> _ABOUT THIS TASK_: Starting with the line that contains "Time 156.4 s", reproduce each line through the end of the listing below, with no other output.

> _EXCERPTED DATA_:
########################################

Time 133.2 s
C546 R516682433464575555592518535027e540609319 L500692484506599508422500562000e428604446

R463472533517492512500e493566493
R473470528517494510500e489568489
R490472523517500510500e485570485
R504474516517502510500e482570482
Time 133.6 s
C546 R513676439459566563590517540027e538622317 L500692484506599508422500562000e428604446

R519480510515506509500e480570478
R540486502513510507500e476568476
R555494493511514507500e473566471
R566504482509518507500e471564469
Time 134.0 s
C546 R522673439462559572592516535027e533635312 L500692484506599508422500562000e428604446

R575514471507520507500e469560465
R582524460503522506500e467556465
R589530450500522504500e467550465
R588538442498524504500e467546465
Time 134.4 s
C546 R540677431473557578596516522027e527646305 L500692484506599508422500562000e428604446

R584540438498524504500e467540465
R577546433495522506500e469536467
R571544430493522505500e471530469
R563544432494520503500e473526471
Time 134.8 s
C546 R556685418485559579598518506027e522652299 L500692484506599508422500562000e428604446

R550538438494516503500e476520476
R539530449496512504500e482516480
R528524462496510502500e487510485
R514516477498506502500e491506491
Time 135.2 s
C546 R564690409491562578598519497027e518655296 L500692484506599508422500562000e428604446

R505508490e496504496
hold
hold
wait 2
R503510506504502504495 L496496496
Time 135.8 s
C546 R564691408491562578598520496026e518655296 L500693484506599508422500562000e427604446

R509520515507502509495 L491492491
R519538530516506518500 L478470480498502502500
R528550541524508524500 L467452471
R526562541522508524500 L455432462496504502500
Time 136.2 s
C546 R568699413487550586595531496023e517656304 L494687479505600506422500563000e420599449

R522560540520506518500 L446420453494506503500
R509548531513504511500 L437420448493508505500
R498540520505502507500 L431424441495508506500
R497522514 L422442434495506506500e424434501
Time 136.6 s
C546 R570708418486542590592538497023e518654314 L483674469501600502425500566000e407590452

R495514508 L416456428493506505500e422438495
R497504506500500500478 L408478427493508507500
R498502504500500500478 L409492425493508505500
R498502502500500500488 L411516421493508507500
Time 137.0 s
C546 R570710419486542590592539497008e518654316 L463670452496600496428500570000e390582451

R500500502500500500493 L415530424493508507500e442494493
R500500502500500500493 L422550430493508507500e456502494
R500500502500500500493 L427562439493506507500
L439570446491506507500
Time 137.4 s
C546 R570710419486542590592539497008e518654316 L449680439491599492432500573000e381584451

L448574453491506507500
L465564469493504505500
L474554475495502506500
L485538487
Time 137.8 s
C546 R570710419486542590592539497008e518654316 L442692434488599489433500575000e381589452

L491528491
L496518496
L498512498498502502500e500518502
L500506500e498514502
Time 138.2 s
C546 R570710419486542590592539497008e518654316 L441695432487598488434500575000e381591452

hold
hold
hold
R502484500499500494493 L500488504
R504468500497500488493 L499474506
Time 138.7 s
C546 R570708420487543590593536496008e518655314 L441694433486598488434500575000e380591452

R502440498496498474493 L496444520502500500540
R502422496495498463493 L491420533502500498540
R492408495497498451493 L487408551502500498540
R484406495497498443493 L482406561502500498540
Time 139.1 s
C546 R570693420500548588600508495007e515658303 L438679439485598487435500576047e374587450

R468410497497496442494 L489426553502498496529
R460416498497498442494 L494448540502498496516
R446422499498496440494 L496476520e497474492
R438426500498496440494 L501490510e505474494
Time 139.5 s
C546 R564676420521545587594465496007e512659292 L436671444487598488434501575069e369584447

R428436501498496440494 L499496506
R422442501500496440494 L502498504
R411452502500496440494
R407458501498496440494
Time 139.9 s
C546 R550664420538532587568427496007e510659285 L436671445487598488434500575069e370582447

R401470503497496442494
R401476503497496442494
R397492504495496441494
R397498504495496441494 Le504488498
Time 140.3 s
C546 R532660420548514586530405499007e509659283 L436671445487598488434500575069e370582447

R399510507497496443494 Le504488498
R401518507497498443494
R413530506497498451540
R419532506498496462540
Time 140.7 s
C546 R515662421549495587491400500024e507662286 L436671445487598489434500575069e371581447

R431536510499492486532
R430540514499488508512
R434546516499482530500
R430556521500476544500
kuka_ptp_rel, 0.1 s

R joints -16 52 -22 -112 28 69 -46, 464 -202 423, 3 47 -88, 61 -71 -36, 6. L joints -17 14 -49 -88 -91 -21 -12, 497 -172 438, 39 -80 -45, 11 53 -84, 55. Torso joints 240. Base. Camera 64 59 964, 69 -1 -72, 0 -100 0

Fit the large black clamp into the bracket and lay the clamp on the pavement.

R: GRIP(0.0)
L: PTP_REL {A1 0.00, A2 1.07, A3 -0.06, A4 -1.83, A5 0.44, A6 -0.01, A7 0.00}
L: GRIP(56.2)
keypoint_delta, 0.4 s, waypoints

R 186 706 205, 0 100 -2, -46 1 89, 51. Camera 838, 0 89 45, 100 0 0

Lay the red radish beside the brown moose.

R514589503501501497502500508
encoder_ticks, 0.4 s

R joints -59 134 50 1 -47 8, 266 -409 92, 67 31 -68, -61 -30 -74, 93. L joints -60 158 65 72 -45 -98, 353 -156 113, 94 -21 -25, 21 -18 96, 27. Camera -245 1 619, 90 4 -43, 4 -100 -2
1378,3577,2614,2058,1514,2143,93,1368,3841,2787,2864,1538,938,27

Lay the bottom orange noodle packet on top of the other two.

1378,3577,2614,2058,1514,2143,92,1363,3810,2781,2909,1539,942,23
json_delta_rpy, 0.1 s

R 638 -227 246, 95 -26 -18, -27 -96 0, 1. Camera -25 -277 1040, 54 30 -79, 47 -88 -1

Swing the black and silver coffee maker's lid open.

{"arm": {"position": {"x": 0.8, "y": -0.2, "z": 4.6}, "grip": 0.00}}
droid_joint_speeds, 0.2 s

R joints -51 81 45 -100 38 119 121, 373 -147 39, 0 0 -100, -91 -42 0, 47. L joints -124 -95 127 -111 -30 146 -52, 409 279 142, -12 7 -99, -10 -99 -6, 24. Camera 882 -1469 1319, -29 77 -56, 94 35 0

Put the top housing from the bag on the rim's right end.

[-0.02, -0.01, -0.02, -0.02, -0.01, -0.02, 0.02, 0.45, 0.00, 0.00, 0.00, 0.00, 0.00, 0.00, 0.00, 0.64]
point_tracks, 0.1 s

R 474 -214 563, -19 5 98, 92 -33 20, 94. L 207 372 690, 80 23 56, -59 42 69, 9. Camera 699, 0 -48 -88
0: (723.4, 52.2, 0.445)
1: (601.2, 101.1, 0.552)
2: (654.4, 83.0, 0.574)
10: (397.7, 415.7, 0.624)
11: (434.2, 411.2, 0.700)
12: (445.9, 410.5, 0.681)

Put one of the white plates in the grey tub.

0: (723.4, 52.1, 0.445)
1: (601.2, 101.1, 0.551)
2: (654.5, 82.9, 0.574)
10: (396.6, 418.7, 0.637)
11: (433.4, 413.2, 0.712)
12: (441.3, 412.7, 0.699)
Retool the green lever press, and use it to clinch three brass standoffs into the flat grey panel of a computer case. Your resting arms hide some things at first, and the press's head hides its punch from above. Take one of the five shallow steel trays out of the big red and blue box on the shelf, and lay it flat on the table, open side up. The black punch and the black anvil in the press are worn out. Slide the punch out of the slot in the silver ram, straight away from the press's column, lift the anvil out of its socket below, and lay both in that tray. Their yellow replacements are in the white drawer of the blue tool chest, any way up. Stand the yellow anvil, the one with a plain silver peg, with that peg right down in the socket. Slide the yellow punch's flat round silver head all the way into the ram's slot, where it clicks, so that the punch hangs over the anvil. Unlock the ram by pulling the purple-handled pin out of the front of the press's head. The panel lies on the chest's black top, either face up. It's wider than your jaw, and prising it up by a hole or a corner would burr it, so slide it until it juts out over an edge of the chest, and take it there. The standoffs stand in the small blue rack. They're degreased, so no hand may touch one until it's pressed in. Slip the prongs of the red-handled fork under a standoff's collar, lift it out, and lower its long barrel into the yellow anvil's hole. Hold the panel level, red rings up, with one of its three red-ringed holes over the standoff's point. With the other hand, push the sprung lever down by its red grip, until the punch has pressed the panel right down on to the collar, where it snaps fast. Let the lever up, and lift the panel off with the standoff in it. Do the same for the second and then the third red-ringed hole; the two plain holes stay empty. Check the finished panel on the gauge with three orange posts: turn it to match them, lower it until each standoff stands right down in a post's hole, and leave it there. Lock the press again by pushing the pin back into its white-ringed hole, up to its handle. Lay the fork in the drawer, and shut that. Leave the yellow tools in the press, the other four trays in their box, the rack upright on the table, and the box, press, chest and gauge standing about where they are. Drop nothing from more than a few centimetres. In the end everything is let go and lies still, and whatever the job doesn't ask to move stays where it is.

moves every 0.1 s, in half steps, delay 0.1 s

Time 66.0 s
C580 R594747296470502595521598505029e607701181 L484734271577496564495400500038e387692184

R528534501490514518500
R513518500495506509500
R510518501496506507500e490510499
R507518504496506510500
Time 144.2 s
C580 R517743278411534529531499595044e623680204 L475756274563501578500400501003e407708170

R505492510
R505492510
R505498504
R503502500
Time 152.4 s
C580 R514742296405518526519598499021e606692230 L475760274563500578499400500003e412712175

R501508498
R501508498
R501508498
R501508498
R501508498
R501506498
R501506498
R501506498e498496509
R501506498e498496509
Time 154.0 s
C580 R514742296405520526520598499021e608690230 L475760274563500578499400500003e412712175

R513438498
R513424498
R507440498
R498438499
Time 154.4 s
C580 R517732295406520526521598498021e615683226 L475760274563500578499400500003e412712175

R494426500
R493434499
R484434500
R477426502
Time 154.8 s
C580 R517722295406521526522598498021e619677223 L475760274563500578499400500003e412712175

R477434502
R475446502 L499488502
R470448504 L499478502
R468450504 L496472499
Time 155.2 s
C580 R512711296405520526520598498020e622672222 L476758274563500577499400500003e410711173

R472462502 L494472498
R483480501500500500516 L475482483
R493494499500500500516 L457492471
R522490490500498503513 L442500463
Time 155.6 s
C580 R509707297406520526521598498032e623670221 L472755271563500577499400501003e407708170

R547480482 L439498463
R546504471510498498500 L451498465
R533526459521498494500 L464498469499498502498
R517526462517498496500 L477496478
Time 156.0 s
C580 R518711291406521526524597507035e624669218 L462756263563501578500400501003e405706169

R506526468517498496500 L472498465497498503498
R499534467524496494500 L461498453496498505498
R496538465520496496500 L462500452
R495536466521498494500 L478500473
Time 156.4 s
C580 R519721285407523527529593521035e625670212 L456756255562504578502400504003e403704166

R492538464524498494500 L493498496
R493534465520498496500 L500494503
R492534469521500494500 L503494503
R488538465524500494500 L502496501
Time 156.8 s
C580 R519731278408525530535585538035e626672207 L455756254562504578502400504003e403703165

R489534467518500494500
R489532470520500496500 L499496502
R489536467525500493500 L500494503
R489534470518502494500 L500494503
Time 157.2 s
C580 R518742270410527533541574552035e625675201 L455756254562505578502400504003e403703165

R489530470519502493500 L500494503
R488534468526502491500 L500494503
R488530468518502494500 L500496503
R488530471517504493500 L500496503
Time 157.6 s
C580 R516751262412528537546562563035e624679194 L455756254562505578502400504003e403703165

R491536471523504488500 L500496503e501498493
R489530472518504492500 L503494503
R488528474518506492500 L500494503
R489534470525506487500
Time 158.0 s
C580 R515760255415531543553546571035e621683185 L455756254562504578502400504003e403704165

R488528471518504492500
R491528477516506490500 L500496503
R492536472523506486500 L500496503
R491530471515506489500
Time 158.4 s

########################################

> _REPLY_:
Time 156.4 s
C580 R519721285407523527529593521035e625670212 L456756255562504578502400504003e403704166

R492538464524498494500 L493498496
R493534465520498496500 L500494503
R492534469521500494500 L503494503
R488538465524500494500 L502496501
Time 156.8 s
C580 R519731278408525530535585538035e626672207 L455756254562504578502400504003e403703165

R489534467518500494500
R489532470520500496500 L499496502
R489536467525500493500 L500494503
R489534470518502494500 L500494503
Time 157.2 s
C580 R518742270410527533541574552035e625675201 L455756254562505578502400504003e403703165

R489530470519502493500 L500494503
R488534468526502491500 L500494503
R488530468518502494500 L500496503
R488530471517504493500 L500496503
Time 157.6 s
C580 R516751262412528537546562563035e624679194 L455756254562505578502400504003e403703165

R491536471523504488500 L500496503e501498493
R489530472518504492500 L503494503
R488528474518506492500 L500494503
R489534470525506487500
Time 158.0 s
C580 R515760255415531543553546571035e621683185 L455756254562504578502400504003e403704165

R488528471518504492500
R491528477516506490500 L500496503
R492536472523506486500 L500496503
R491530471515506489500
Time 158.4 s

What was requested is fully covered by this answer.